In order to GET the raw HTML we will make use of the Ktor web client.

And to turn the HTML into actually useful Kotlin objects we will parse the raw HTML through Java’s JSoup.

From there we will have a list of Kotlin data classes that we could continue on to do “interesting things” with. One such thing might be to save that information off to a database. For that, I believe a good choice is the Exposed SQL framework (as recommended in several places, the place I found out first about it being in this book), but I don’t have any personal experience with that just yet, so we won’t be covering that here.

Let’s jump right in.

Project Setup

There are basically three GUI-based, next > next > next type steps we need to complete to get our project off and running.

First, using IntelliJ I create a new Kotlin project:

intellij create new kotlin project

After I do this, the PC fans kick in and it sounds as if we start off down the runway.

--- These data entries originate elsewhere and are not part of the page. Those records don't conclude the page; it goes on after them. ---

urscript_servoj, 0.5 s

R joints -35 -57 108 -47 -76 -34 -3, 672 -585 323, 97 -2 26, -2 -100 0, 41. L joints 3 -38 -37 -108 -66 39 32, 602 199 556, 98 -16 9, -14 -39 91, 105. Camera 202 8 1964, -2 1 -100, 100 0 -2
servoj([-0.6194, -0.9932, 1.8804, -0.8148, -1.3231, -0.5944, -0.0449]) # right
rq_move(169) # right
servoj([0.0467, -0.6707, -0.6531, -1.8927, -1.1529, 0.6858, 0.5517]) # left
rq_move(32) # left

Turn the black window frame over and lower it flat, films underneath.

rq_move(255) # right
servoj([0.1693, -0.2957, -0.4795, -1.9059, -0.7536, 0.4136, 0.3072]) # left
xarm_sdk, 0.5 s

Whilst electricity is being consumed at an alarming rate, we might as well do the next essential thing which is to click the link to “upgrade Gradle wrapper to 7.6 version and re-import the project”:

upgrade Gradle wrapper to 7.6 version and re-import the project

As best I can tell, this updates the distributionUrl property inside {root}/gradle/wrapper/gradle-wrapper.properties, and then runs the Gradle task to update the project. Beyond that, it’s basically behind the scenes magic to me.

Finally we need to start the project to actually make sure everything is working:

run the new kotlin project

Great, we see the expected demo output in the “run” window.

Additional Dependencies

There are three extra dependencies that we will need to make this project work.

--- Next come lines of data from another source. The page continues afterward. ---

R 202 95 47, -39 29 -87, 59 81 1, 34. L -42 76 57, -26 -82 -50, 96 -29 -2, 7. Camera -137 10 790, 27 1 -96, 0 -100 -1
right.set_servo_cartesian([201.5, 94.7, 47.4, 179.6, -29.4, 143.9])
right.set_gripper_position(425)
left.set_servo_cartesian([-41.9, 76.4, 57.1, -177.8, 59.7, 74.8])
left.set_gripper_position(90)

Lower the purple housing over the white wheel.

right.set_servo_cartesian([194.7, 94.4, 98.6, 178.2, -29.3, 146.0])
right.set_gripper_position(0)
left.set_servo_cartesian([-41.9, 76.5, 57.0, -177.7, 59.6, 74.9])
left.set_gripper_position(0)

Here’s the build.gradle.kts file in full with the extra lines highlighted:

plugins {
    kotlin("jvm") version "1.8.20"
    application
}

group = "org.example"
version = "1.0-SNAPSHOT"

repositories {
    mavenCentral()
}

val ktorVersion: String by project

dependencies {
    implementation("io.ktor:ktor-client-core:$ktorVersion")
    implementation("io.ktor:ktor-client-cio:$ktorVersion")
    implementation("org.jsoup:jsoup:1.16.1")

    testImplementation(kotlin("test"))
}

tasks.test {
    useJUnitPlatform()
}

kotlin {
    jvmToolchain(11)
}

application {
    mainClass.set("MainKt")
}
Code language: Kotlin (kotlin)

Line 18 is given as a a Gradle dependency on the JSoup download page, but is listed without the brackets:

// jsoup HTML parser library @ https://jsoup.org/
implementation 'org.jsoup:jsoup:1.16.1'Code language: Java (java)

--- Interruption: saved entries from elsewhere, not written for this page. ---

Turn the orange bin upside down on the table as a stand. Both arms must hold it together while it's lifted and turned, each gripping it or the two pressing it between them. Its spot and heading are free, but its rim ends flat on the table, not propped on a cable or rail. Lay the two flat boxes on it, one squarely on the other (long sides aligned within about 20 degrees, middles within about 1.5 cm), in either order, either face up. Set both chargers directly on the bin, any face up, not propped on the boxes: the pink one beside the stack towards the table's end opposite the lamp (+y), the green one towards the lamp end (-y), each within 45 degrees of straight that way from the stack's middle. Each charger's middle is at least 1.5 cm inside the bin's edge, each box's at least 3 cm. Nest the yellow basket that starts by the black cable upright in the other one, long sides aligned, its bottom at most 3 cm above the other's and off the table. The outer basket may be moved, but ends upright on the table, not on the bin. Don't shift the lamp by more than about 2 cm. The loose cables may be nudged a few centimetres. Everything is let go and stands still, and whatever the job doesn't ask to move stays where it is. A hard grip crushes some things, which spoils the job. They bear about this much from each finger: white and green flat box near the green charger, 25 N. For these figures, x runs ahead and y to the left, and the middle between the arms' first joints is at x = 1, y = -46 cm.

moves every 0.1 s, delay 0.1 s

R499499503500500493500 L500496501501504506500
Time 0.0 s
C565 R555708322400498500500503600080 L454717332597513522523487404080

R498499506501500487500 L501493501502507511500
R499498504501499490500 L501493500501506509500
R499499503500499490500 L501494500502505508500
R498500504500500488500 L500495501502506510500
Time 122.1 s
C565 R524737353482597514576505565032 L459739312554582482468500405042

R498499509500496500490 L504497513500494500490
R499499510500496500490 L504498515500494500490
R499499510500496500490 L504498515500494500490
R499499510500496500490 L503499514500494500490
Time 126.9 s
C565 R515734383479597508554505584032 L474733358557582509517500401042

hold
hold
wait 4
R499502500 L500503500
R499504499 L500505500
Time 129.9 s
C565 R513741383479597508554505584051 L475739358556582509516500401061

In order to use this in our Kotlin version of Gradle, all I know is we need brackets. I believe this is because Gradle by default uses Groovy, whereas when we add the .kts extension this becomes a Kotlin Script, and so we have to use Kotlin syntax. Nothing like needless extra complication, eh?

The more interesting lines however are for Ktor.

Lines 13, 16 and 17 are copied from the Ktor docs. As part of those docs you will need to add an entry into gradle.properties:

ktorVersion=2.3.0

Note that I am using camelCase, rather than the suggested snake_case. Why? Well, IntelliJ complained about snake case variable naming, which I found odd considering Ktor is a JetBrains library and this comes from their official docs.

Property name 'ktor_version' should not contain underscores

Line 13 is using property delegation to get the value of the ktorVersion.

kotlin get gradle project property delegate

The by keyword in Kotlin is used for property delegation.

In this case, by project indicates that the ktorVersion property will be delegated to the Gradle project, which means that the value will be obtained from the Gradle configuration.

I’m not saying I fully understand how this works just yet. But I appreciate, from a high level, what it is doing and why.

Once you’ve made these changes, update your elephant be sure to load your Gradle changes:

load gradle changes intellij

OK, project setup and dependencies installed.

Let’s get scraping!

Fetching The Test Page

When setting up a web scraper I don’t particularly like firing requests at the live site. Often times, companies do not appreciate us web scrapers harvesting their lovely hand crafted web pages.

So it is usually a good idea to browse manually to the website, right click the page, view the page source, and copy / paste their HTML into a text file. If the web page is a little more dynamic and modern, switch that process out for right click > inspect > elements > right click and ‘edit as html’:

edit as html for web scraping

In this example, however, we have a basic HTML page that doesn’t require that extra complexity.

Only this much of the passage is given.